The next model I'll bring your attention to is my 4-round model, FD1, which seems to do a pretty good job at both explanation and prediction. One reservation I have about it, though, is that it's the only model to have identified Div1A? as a meaningful predictor, and I think that result was the simple byproduct of it's 4-round nature. This is because, if you look at all the non-D1A QBs that were taken in the first 4 rounds from 1993-2006, most were taken in the 4th round, and the only one to have ever really amounted to anything was Steve McNair, who also happened to be the only one taken in the 1st round. Basically, the result is telling us that non-D1A QBs are going to suck. However, it should really say, non-D1A QBs taken in Rounds 2-4 are going to suck, especially because the only such QB taken from 2007-2009 was Joe Flacco, who also happens to have been a non-sucking 1st-rounder. All in all, I don't think Model FD1 is the best one.

So that leaves the revised LCF models (you'll notice my Model FD2 actually ended up being identical to Model LCF2Rev). Looking at these models, you see right off the bat that the 2-round versions (i.e., Models LCF3Rev and LCF4Rev) suffer the same fate as their non-revised counterparts. Namely, they're really good at explaining the past, but horrible at predicting the future (i.e., high errors, but high R-squared). So, out they go.

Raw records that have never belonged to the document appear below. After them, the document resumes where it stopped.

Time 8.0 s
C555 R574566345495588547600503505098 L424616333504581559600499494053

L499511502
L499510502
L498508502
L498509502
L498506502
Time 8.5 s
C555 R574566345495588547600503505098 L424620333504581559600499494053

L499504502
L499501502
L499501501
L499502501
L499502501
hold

Of the remaining 3, I'm going to choose LCF1Rev2 as the winner because it's the most predictive model, and it explains the past nearly as well as any of the others. Another reason I prefer it to Model LCF2Rev is that it achieves our goal of extending the LCF as deeply into the draft as possible. This goal was achieved, however, at the expense of Comp%, the statistical importance of which washes out after the 3rd round. You can see this pretty clearly in the table, which shows that Comp%, although important in all of the 3-round models, was not a meaningful predictor in any of the 4-round models.

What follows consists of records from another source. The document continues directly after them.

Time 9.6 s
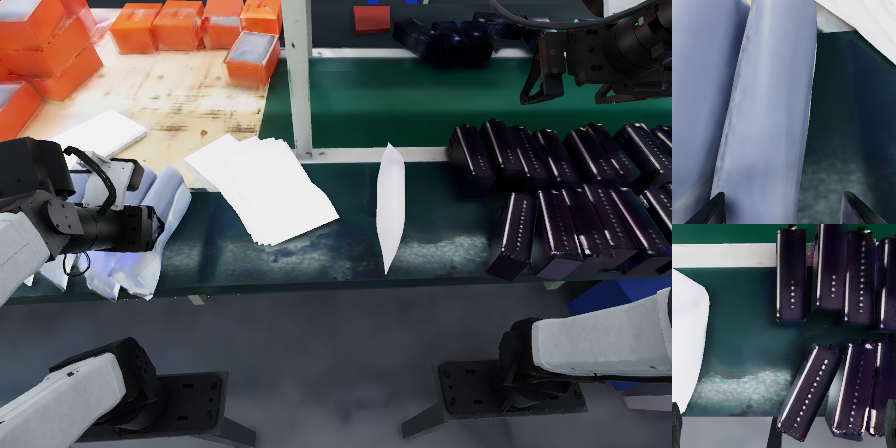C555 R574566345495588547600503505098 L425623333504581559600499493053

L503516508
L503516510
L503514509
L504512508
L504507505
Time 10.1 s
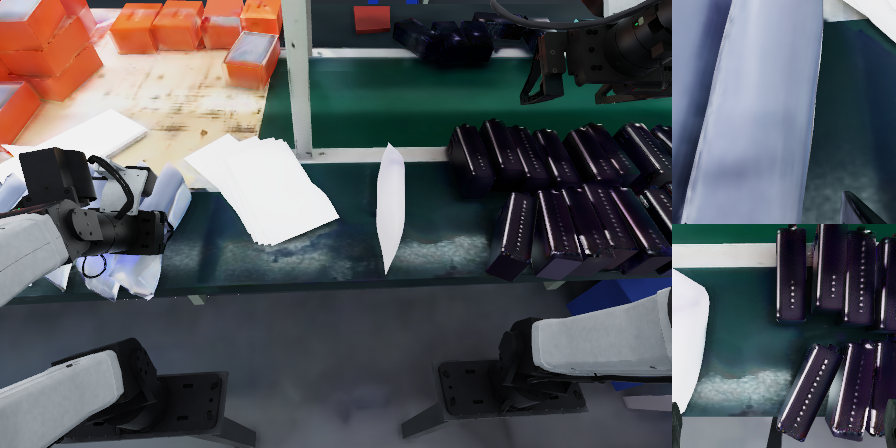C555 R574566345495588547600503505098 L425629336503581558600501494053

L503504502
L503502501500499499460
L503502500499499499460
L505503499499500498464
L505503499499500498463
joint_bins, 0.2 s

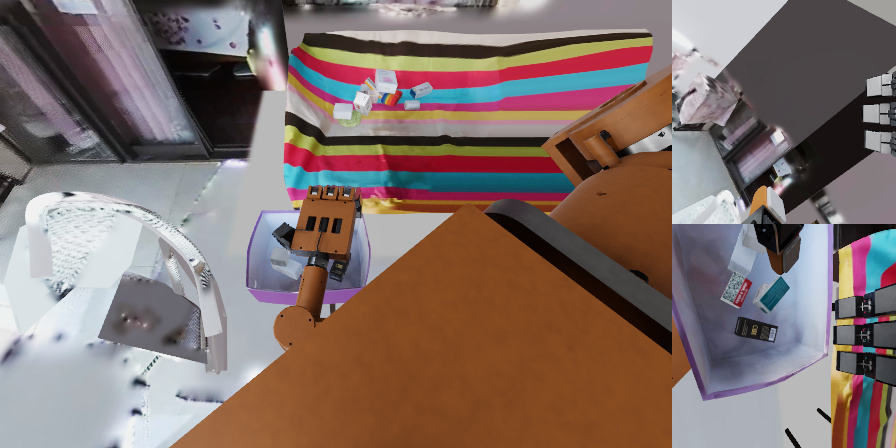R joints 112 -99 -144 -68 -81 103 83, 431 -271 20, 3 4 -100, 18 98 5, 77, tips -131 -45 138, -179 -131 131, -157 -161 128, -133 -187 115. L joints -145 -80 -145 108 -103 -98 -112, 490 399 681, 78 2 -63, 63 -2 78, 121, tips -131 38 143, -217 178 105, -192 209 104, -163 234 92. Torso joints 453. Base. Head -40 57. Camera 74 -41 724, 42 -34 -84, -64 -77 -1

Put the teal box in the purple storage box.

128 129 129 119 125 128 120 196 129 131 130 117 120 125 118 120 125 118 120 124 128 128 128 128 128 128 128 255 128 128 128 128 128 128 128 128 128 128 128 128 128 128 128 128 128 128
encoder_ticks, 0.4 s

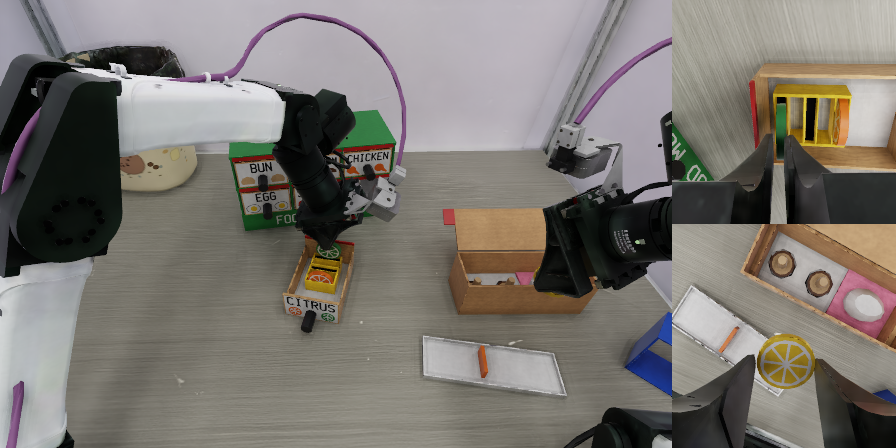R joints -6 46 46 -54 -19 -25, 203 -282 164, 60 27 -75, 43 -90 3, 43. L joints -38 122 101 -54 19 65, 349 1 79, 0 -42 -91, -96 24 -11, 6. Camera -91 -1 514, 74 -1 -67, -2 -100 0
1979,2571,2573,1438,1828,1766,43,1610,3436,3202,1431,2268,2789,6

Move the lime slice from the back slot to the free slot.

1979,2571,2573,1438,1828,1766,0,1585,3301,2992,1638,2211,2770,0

So, without further ado, the equation for Model LCF1Rev2, which we can now use to predict the career FFPts/G for QBs drafted in the first 4 rounds is

FFPts/G = 7.10 - 0.05*Pick + 0.08*GS

Basically, this equation says that, FFPts/G decreases by 0.5 for every 10 additional picks farther into the draft, and it increases by 1 for every 12 additional college games started. For example, Mark Sanchez started only 15 games at USC, but was the 5th pick in the draft. This translates to a career prediction of 8.01 FFPts/G, which happens to be ony 1 FFPt/G off from his actual career average thus far (9.01). Incidentally, this prediction is 1.50 FFPts/G better than the original, 2-round LCF prediction, presumably because it heavily penalized him for having started only 15 games. In our model, however, pick is the best predictor, so the fact that he was drafted 5th overall ends up (correctly) being more important.

Well, hope you all enjoyed that. After the draft, I'll come back and use this equation to make predictions about the QBs taken in the first 4 rounds, especially if the 49ers happen to take one.